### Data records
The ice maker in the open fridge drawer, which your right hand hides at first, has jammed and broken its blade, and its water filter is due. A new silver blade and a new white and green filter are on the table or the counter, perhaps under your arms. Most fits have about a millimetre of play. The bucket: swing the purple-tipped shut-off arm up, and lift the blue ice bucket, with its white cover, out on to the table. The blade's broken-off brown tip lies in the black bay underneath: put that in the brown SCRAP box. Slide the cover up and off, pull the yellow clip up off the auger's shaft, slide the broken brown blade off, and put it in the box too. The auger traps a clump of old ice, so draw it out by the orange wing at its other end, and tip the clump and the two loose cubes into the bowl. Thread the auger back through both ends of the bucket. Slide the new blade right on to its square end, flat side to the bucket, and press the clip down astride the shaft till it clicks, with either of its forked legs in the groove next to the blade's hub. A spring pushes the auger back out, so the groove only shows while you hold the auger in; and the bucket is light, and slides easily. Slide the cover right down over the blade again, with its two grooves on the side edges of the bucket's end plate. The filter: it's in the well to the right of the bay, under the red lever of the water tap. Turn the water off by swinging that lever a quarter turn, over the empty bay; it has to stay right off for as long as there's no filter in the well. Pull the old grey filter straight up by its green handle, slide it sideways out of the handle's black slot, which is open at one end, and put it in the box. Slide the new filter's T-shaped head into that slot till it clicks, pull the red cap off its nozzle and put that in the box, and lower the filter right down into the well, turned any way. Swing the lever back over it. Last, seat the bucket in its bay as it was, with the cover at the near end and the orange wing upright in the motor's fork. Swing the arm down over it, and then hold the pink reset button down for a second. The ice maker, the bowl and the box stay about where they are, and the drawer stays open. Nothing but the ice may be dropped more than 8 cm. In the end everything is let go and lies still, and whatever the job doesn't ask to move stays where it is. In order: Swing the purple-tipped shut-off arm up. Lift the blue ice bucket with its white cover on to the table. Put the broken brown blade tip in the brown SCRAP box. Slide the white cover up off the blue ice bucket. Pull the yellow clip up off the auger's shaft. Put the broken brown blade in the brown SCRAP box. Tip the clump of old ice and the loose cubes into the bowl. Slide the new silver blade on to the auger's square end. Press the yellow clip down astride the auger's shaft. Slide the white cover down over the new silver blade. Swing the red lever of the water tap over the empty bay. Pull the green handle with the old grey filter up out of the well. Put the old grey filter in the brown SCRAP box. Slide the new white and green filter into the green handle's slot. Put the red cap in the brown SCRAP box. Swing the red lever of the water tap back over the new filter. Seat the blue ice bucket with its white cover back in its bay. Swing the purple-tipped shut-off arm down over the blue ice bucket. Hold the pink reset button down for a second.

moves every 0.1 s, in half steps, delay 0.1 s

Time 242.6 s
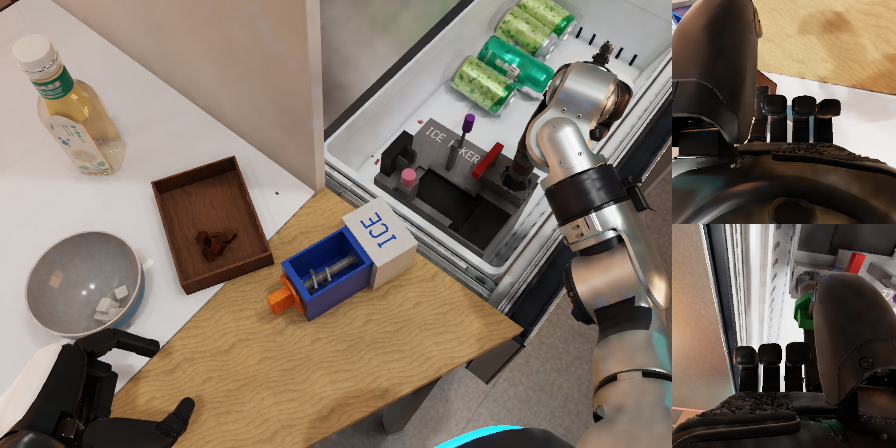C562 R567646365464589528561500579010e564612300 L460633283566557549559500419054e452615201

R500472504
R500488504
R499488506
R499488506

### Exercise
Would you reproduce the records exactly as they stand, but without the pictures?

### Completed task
The ice maker in the open fridge drawer, which your right hand hides at first, has jammed and broken its blade, and its water filter is due. A new silver blade and a new white and green filter are on the table or the counter, perhaps under your arms. Most fits have about a millimetre of play. The bucket: swing the purple-tipped shut-off arm up, and lift the blue ice bucket, with its white cover, out on to the table. The blade's broken-off brown tip lies in the black bay underneath: put that in the brown SCRAP box. Slide the cover up and off, pull the yellow clip up off the auger's shaft, slide the broken brown blade off, and put it in the box too. The auger traps a clump of old ice, so draw it out by the orange wing at its other end, and tip the clump and the two loose cubes into the bowl. Thread the auger back through both ends of the bucket. Slide the new blade right on to its square end, flat side to the bucket, and press the clip down astride the shaft till it clicks, with either of its forked legs in the groove next to the blade's hub. A spring pushes the auger back out, so the groove only shows while you hold the auger in; and the bucket is light, and slides easily. Slide the cover right down over the blade again, with its two grooves on the side edges of the bucket's end plate. The filter: it's in the well to the right of the bay, under the red lever of the water tap. Turn the water off by swinging that lever a quarter turn, over the empty bay; it has to stay right off for as long as there's no filter in the well. Pull the old grey filter straight up by its green handle, slide it sideways out of the handle's black slot, which is open at one end, and put it in the box. Slide the new filter's T-shaped head into that slot till it clicks, pull the red cap off its nozzle and put that in the box, and lower the filter right down into the well, turned any way. Swing the lever back over it. Last, seat the bucket in its bay as it was, with the cover at the near end and the orange wing upright in the motor's fork. Swing the arm down over it, and then hold the pink reset button down for a second. The ice maker, the bowl and the box stay about where they are, and the drawer stays open. Nothing but the ice may be dropped more than 8 cm. In the end everything is let go and lies still, and whatever the job doesn't ask to move stays where it is. In order: Swing the purple-tipped shut-off arm up. Lift the blue ice bucket with its white cover on to the table. Put the broken brown blade tip in the brown SCRAP box. Slide the white cover up off the blue ice bucket. Pull the yellow clip up off the auger's shaft. Put the broken brown blade in the brown SCRAP box. Tip the clump of old ice and the loose cubes into the bowl. Slide the new silver blade on to the auger's square end. Press the yellow clip down astride the auger's shaft. Slide the white cover down over the new silver blade. Swing the red lever of the water tap over the empty bay. Pull the green handle with the old grey filter up out of the well. Put the old grey filter in the brown SCRAP box. Slide the new white and green filter into the green handle's slot. Put the red cap in the brown SCRAP box. Swing the red lever of the water tap back over the new filter. Seat the blue ice bucket with its white cover back in its bay. Swing the purple-tipped shut-off arm down over the blue ice bucket. Hold the pink reset button down for a second.

moves every 0.1 s, in half steps, delay 0.1 s

Time 242.6 s
C562 R567646365464589528561500579010e564612300 L460633283566557549559500419054e452615201

R500472504
R500488504
R499488506
R499488506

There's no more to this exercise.